The following is the output of SQL queries, each offering insightful metrics regarding sales and demographic data:
sql,output
"SELECT AVG(SALES_DLR) AS avg_sales_revenue_per_campaign
FROM
joined_data;",49.11014157014157
"SELECT SUM(COST) AS total_cost_spent
FROM
joined_data;",1414.81
"SELECT COUNT(AGE_BAND) AS common_age_band_count
FROM
joined_data
GROUP BY
AGE_BAND
ORDER BY
common_age_band_count DESC
LIMIT 1;",435
"SELECT SUM(SALES_DLR) AS total_sales_revenue
FROM
joined_data;",38158.58
8.0 Workflow Configuration and Execution
Now that all your data connectors and scripts are set up, it is time to create and fine-tune your workflow to ensure smooth data processing and analysis.
8.1 Creating a Workflow
Create a workflow in the Fortanix Confidential Computing Manager UI. For detailed information, refer to the Creating a Workflow documentation.

Figure 1: Drafting the Workflow
8.2 Configuring the Workflow
After you have added the inbound connector, scripts, and outbound connectors in the Fortanix Confidential Computing Manager UI, now you must place them in the workflow working area and connect them.

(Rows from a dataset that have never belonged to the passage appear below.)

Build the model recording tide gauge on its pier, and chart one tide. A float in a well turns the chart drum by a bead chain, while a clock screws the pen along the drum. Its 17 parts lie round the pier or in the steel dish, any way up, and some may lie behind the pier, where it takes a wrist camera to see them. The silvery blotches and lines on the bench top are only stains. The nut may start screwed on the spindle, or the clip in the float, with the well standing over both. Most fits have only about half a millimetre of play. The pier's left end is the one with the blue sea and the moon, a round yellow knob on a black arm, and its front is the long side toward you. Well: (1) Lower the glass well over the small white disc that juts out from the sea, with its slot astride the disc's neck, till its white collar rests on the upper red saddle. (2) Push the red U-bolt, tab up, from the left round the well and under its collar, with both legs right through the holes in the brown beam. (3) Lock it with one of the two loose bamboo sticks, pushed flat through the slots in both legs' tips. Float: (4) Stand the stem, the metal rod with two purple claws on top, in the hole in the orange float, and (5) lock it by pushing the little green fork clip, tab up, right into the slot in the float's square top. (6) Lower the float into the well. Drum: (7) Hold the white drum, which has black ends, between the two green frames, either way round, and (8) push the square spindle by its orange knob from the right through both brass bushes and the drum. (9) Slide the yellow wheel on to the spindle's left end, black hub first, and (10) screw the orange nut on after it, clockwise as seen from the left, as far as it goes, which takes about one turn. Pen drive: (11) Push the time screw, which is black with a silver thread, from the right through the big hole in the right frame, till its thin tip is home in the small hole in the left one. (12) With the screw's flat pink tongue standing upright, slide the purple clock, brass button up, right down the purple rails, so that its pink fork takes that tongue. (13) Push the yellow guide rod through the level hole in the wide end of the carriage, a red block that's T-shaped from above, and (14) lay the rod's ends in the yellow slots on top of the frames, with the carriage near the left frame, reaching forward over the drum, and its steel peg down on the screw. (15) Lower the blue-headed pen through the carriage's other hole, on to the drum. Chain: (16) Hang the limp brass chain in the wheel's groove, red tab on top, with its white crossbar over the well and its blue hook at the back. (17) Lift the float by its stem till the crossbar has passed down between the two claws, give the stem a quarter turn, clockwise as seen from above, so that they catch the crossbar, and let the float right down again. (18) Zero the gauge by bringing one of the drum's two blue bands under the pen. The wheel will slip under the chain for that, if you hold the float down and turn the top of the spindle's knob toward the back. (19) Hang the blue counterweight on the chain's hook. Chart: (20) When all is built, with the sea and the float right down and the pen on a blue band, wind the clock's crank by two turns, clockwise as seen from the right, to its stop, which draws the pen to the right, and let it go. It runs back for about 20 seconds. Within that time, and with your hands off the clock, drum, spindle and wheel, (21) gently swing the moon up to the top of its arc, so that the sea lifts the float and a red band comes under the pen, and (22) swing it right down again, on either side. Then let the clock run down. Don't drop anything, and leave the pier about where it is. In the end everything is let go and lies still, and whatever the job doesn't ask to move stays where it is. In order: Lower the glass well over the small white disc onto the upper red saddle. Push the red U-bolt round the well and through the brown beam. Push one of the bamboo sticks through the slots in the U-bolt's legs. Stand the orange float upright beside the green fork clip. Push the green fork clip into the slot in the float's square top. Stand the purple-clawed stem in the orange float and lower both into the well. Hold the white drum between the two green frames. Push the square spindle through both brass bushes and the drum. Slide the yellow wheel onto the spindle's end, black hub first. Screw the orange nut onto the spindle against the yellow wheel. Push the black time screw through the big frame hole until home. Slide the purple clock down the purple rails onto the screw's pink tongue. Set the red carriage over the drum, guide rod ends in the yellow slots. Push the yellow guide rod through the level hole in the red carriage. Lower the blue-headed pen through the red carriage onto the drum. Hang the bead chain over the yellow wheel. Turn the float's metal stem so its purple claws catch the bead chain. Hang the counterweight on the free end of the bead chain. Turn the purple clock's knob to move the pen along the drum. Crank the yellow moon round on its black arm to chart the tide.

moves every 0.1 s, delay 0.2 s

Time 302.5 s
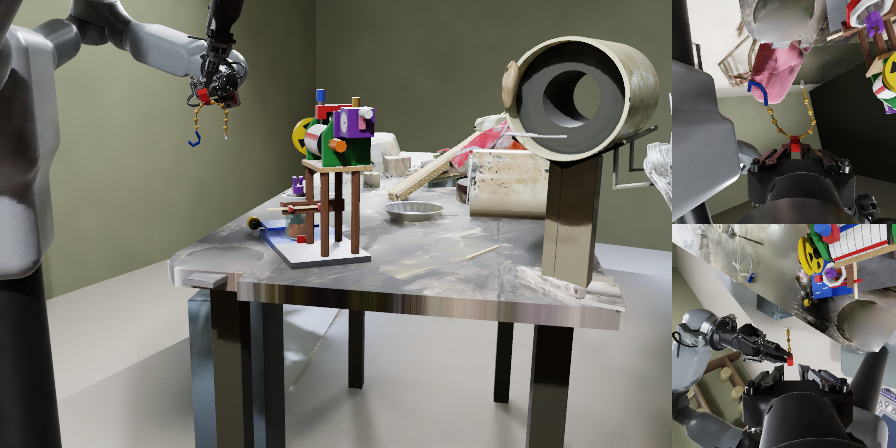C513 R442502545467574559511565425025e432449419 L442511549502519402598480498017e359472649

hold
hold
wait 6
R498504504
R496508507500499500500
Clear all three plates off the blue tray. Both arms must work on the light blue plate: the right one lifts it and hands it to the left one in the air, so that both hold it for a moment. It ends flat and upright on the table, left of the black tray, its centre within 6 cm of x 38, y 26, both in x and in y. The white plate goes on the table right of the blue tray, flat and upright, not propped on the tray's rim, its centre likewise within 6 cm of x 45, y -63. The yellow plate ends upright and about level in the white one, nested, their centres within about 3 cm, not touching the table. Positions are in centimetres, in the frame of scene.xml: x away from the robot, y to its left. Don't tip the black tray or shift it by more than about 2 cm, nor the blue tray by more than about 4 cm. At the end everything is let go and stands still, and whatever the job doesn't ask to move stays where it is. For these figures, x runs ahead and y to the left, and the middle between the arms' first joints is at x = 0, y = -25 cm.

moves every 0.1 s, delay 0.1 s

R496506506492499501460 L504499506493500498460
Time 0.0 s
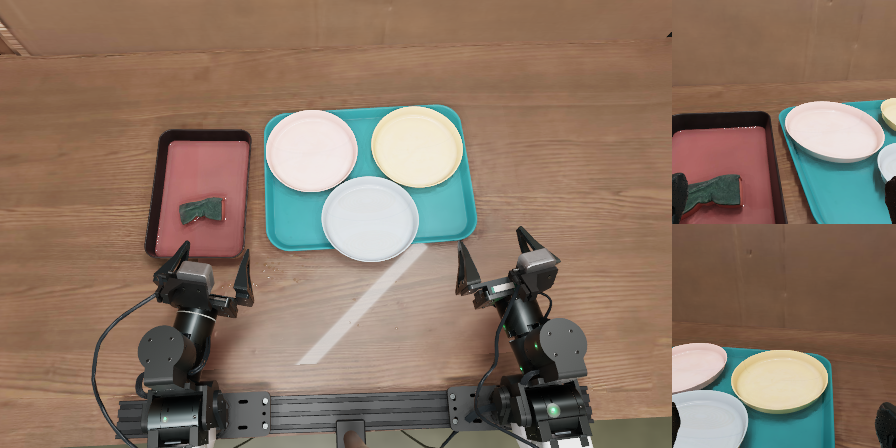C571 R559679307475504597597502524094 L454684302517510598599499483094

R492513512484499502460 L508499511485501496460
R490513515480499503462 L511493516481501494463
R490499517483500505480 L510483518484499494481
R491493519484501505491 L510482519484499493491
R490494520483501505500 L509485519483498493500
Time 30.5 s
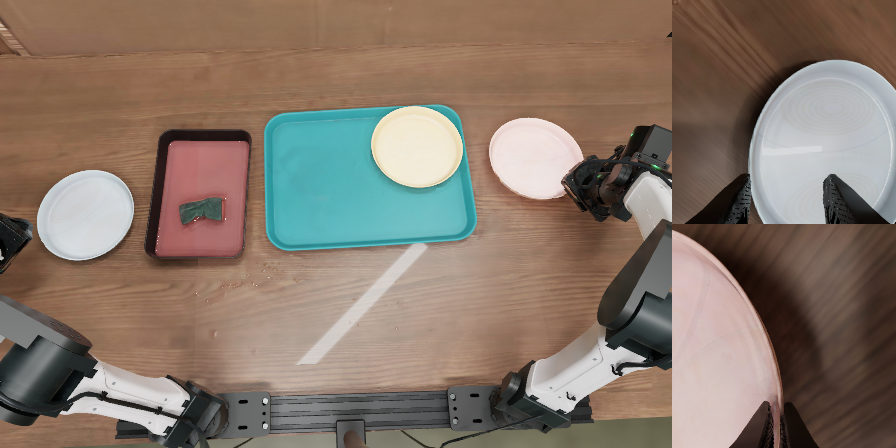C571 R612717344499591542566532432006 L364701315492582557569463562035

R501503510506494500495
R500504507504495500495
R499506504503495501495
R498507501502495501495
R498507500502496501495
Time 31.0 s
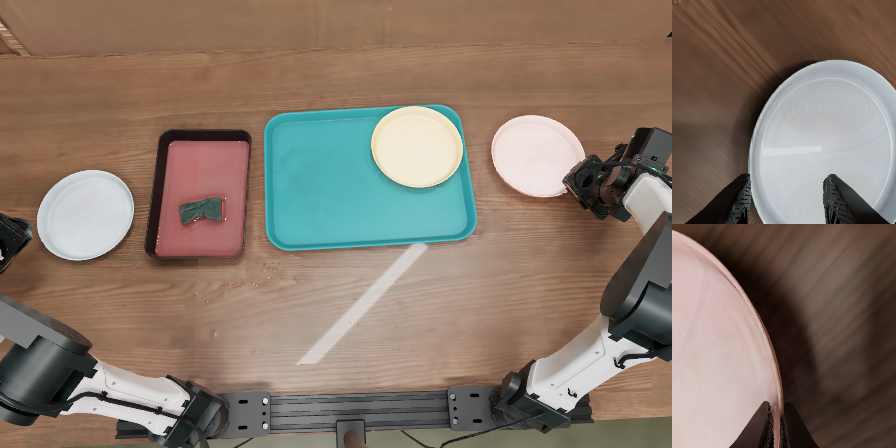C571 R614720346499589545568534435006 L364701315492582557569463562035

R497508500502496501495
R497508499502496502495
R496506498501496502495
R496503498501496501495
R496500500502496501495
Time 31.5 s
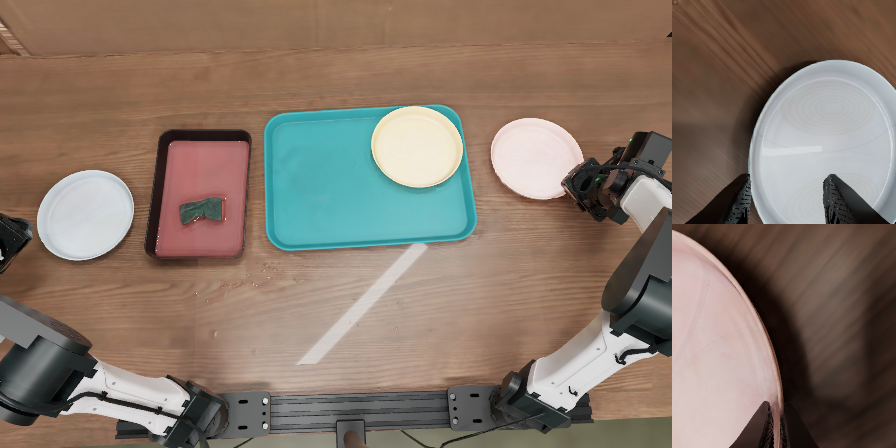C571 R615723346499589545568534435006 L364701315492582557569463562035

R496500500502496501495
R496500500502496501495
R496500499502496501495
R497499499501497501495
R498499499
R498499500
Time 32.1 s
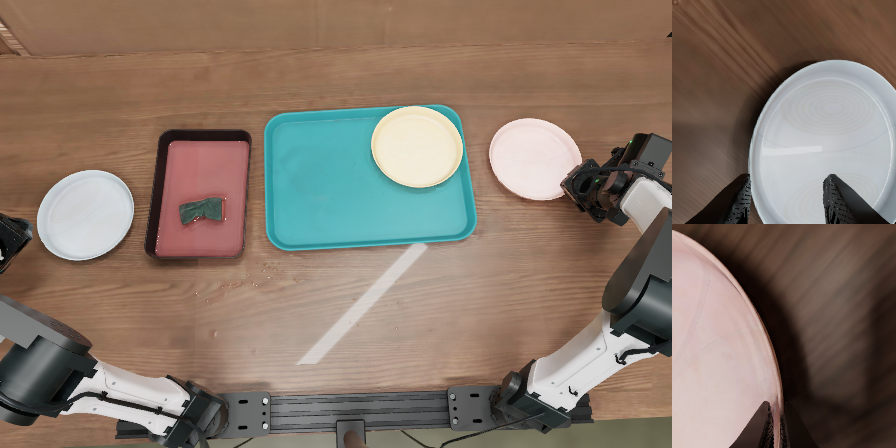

For detailed information, refer to the Configuring a Workflow documentation.

Figure 2: Connect the Nodes
8.3 Requesting and Approving the Workflow
With your workflow configured, you need to send a request for approval and wait for them to review the workflow approval request and either approve or decline as necessary. For detailed information, refer to the Requesting the Workflow Approval documentation.

Figure 3: Approve the Workflow
8.4 Running the Application Workflow
After your workflow is approved and finalized, you can proceed with running the ACI application workflow. For detailed information, refer to the Running the ACI Application Workflow documentation.

Figure 4: Run the Workflow
Congratulations! Your efficient use of Fortanix Confidential Computing Manager has enhanced your healthcare data analysis workflows. Through secure data collection, thorough analysis, and smooth export processes, you have acquired invaluable insights. These insights will support better decision-making and improve patient outcomes across your organization.